Slowly, the punitive aspects surrounding welfare payments fell away. “Be kind” became the fatuous watchword. Many women didn’t want to name the father of her child, and fathers didn’t want to be held liable. Carmel Sepuloni removed the naming requirement altogether. Checking taxpayer-supported homes for additional incomes fell into abeyance. Tom cats roamed in search of a woman with some form of state sustenance. At its best, the 21st-century family was loosely wrapped. The initial DPB unit of a mother and child lacked one parent, and the child had no father figure. Children became more accustomed to a de facto in the house who all-too-often took an unhealthy interest in his new partner’s progeny. Drug-taking was more common in these households. For society as a whole, the formal marriage rate fell away, and now more than 80% of Maori babies are born to unmarried women. These days, commitment is an unknown virtue, replaced, in too many cases, by violence from mum’s current bed-mate. For a child, watching unsupervised TV is a great deal more likely than being read to at night. While the law requires children to be educated, in a DPB household it means the only parent must ensure her children get to school. But if they don’t, there are no sanctions. The “pay” goes on regardless. State-provided school lunches give mums even less parenting to do.  Since Covid, Maori attendance rates at school have sunk to just 34%. The mother who put her best foot forward in the 1970s, more often these days adopts a “why me worry” approach.

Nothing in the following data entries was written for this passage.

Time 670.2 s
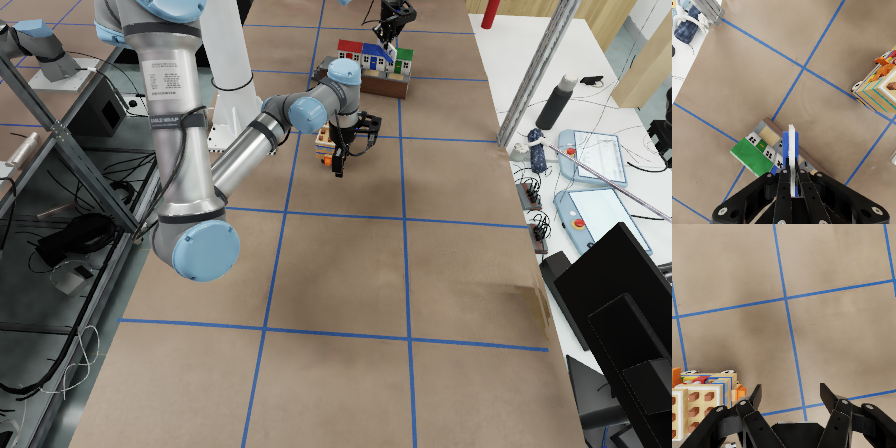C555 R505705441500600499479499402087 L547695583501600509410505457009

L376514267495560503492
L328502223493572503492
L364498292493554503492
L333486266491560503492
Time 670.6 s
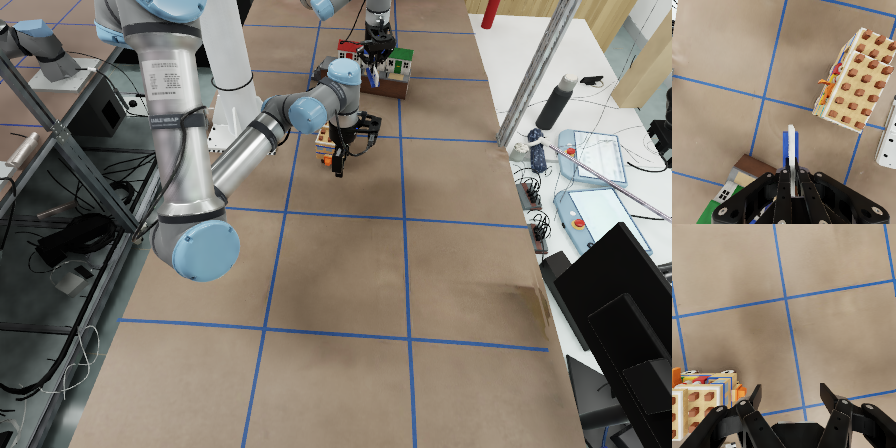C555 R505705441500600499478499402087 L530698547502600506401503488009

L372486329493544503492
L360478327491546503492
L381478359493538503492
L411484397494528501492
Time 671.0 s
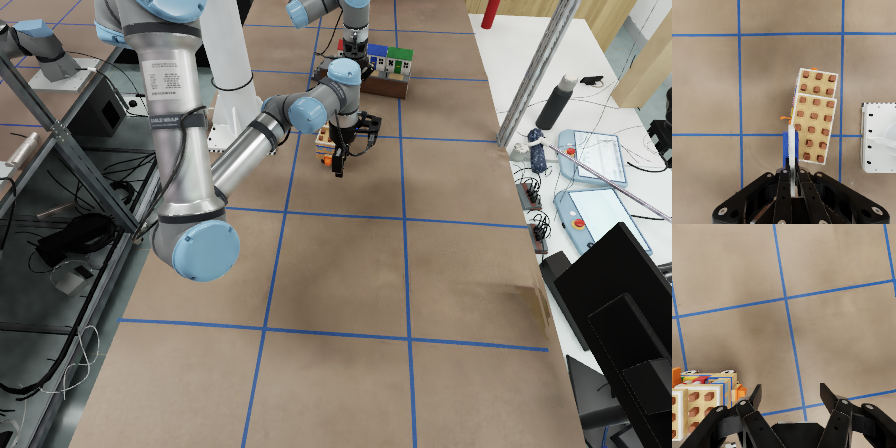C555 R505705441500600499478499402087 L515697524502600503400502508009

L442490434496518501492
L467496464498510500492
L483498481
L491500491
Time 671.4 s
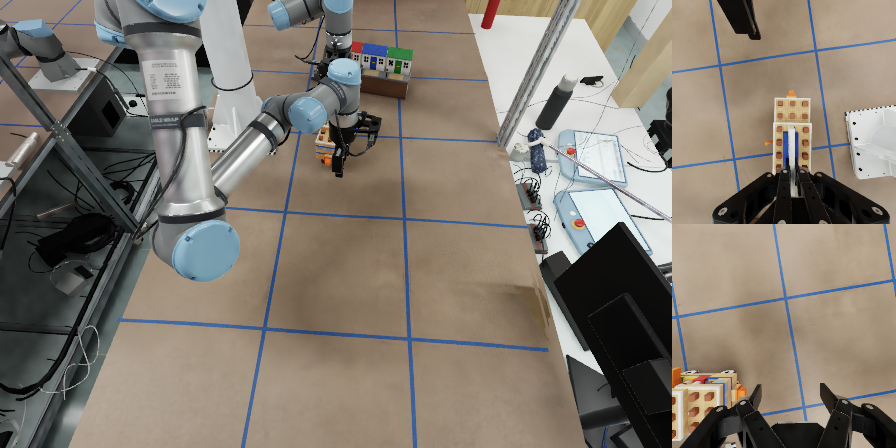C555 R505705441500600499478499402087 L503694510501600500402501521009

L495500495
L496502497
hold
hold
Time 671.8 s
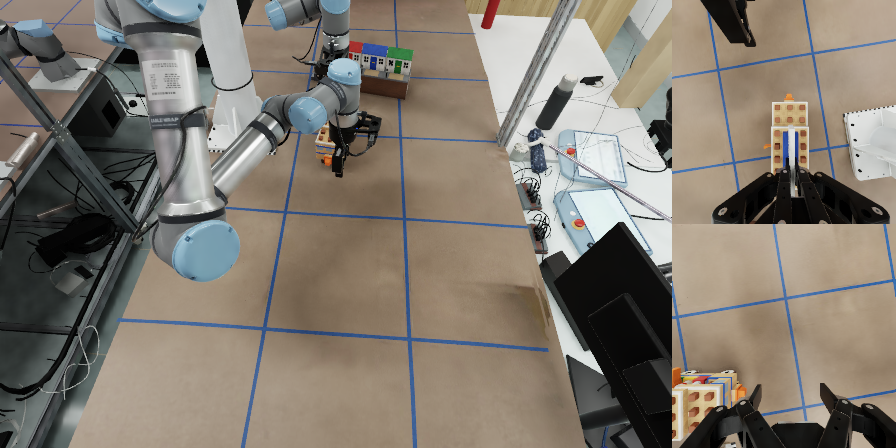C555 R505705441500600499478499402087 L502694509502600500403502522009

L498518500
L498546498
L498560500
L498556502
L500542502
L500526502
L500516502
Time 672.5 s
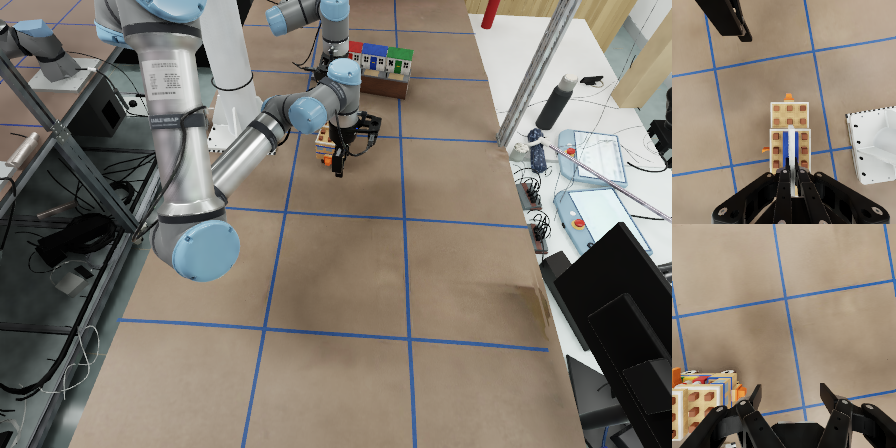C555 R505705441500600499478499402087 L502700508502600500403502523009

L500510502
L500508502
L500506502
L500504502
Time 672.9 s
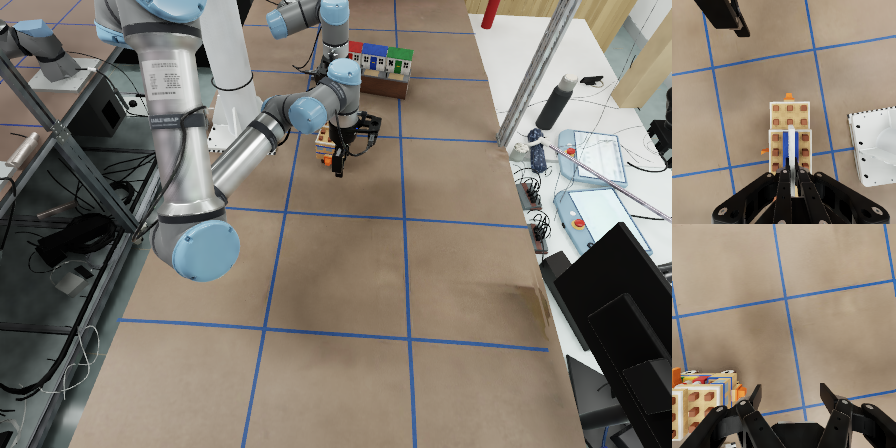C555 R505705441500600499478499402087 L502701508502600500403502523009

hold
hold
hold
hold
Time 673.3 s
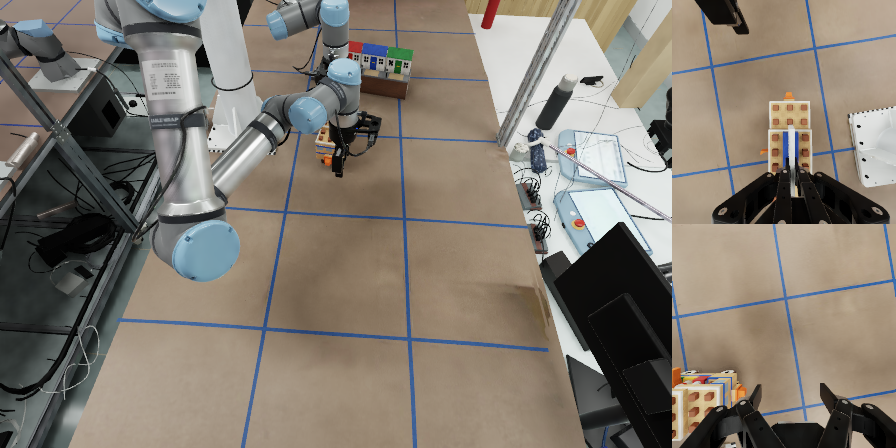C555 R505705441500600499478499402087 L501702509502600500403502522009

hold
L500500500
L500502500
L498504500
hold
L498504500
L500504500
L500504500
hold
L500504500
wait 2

So, when those youngsters presenting to the select committee wanted earlier generations to accept the blame for today’s ram raiders and gang recruits, they had a point.  Collectively, society has failed far too many young children, especially Maori, by paying easy money and expecting, despite advice, that there would be no adverse outcomes. Today’s young criminals have to be apprehended; but doing no more than locking them up is no solution. There have to be alternatives that incentivise them to go straight. I don’t know enough about what, precisely, David Seymour has in mind, but at least he is working on the challenge and needs encouragement. After the successful completion of driving courses and several years of trouble-free living, maybe their record could be wiped?

It’s one thing to deal with today’s problem youth. Much work is also needed on the welfare system to reduce the growing legions of troublemakers in the pipeline. We need sticks and carrots. First, the DPB should be stopped at two children. The “pay rise” incentive has to go. Another step relates to truanting. Long before the kids are ram-raiding they will have been skipping school, and mothers who are paid by the state to look after them must be required to ensure their kids get to school. Computers dealing with welfare payments for the young need to be “married” to truancy details which most schools can produce. Reduced benefits might well mean there’s no free lunch. Iwi leaders, many of them benefiting from tax-free trusts and vocal about Maori entitlement, need to be obliged to get more involved with their dysfunctional Maori children instead of endlessly calling for more money from the rest of us. Now we are in the post-tribal settlement era Maori leaders need to show they intend to assist their tamariki and rangatahiand not just criticise non-Maori.

Whatever, it will be a long process weaning people off excessive welfare dependency. Remember, it’s taken more than fifty years to get here so there is no overnight fix.